Ребята они действительно осведомлённые в самых разных областях жизни: ещё бы, покрутите баранку с четырёх утра до четырёх вечера да повозите самую разную публику. Это гораздо круче, чем получить высшее образование в какой-либо гуманитарной области. Я же, в вечном своём поиске, в вечной охоте за штучным товаром, за историей, словцом, акцентом, характером, всегда рада поболтать – на первый взгляд вроде ни о чём.

Подход мой в этом деле не стандартный, и я не к каждому подкатываюсь. Просто вижу людей с историей, с разговором, с переборами струн, – я ж провинциалка, и провинциалов вижу, понимаю и люблю.

«Сам я? Из Костромы», – роняет таксист, молодой парень, на пятой минуте нашего знакомства. «Ах, из Костромы, – замечаю я. – У вас там улица перед Ипатьевским монастырём, где по воскресеньям ярмарка, да? На прилавках кружева-кружева… скатерти, салфетки, полотенчики… Такая сливочная, гречишно-льняная волна… Отрадная картина…» Ещё два-три подобных замечания, ещё две картинки, и он мой с потрохами, и мы всю дорогу треплемся о том о сём. Я невзначай узнаю множество самых разных вещей о его жизни – почём он снимает квартиру, вышли родители на пенсию или ещё работают, есть ли у них огород, что сажают… и на кого учится его невеста… В эти минуты я не придуриваюсь, не вру, не подмазываюсь – мне искренне интересно. Вот в эти двадцать минут я горячо интересуюсь жизнью Гриши – так зовут молодого человека, даю какие-то советы. Огорчаюсь из-за его мамы (онкология!).

«У вас, Дина, какой-то запредельный уровень эмпатии к человеку, – однажды неодобрительно заметил мой знакомый психолог. – К чему это? Ну зачем вам знать, где этот болван купил паркетную доску, на которой его обсчитали? Вы что, пойдёте отвоёвывать его деньги?»

«Я не нарочно».

«Не нарочно, но безответственно, – отозвался он. – Незачем врываться в жизнь человека такой кометой на сорок минут».

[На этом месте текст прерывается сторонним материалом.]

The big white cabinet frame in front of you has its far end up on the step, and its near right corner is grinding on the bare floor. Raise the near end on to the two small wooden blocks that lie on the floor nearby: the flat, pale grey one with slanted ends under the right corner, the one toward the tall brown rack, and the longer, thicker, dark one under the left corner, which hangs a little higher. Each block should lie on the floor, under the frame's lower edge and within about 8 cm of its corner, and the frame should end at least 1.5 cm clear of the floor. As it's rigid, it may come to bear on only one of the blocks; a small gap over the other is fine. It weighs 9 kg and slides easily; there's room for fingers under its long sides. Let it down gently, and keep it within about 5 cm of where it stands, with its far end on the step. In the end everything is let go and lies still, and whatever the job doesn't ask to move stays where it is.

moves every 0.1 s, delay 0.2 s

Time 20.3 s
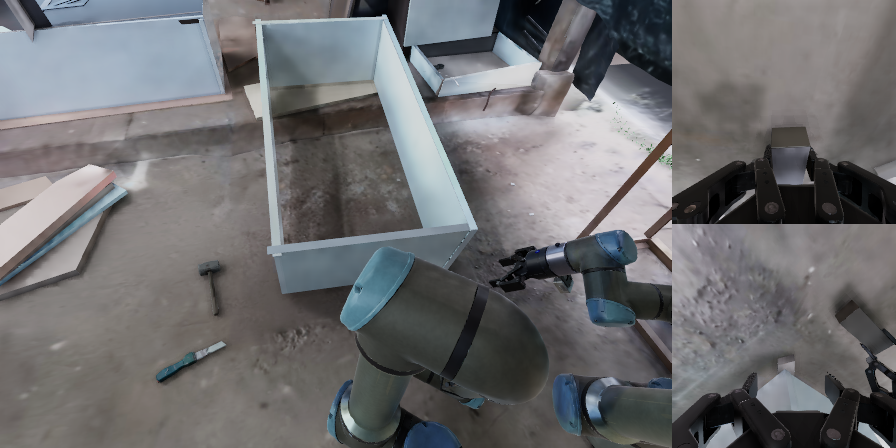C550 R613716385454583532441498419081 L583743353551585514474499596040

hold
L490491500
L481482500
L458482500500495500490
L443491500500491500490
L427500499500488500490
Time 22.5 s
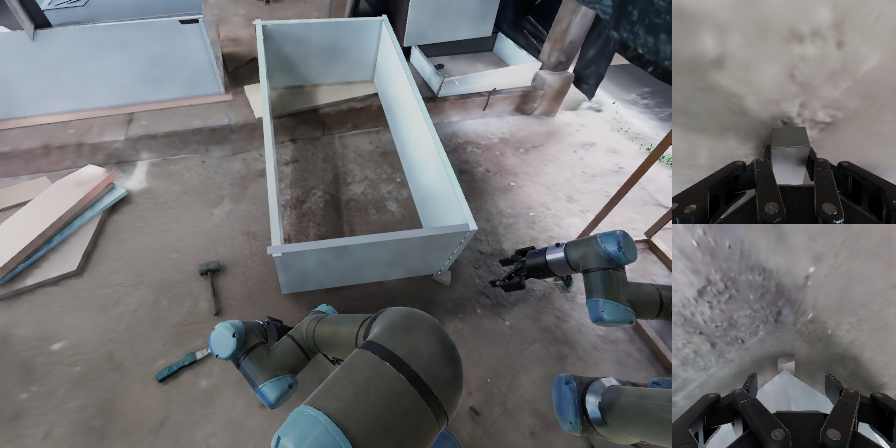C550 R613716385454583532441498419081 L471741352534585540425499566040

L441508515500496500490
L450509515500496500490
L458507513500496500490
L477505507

Я задумалась тогда. И притихла – на сорок минут…

«Гриша, а невеста хорошенькая?» – уточняю я.

«Хорошенькая?! – обижается: – Скажете тоже! Красивая!»

Конечно, красивая. Блондинка? Шатенка…

Он уже в полной моей власти, я могу сделать с ним что угодно; с ним, с его девушкой, с городом Кострома. Разумеется, в литературном смысле… Я всю судьбу вынимаю из человека по косточкам – это моя настоящая профессия, моё искусство. Эмпатия тут ни при чём. Досочинить, домыслить, превратить в литературу любой рассказ и любую деталь – вот истинная задача писателя.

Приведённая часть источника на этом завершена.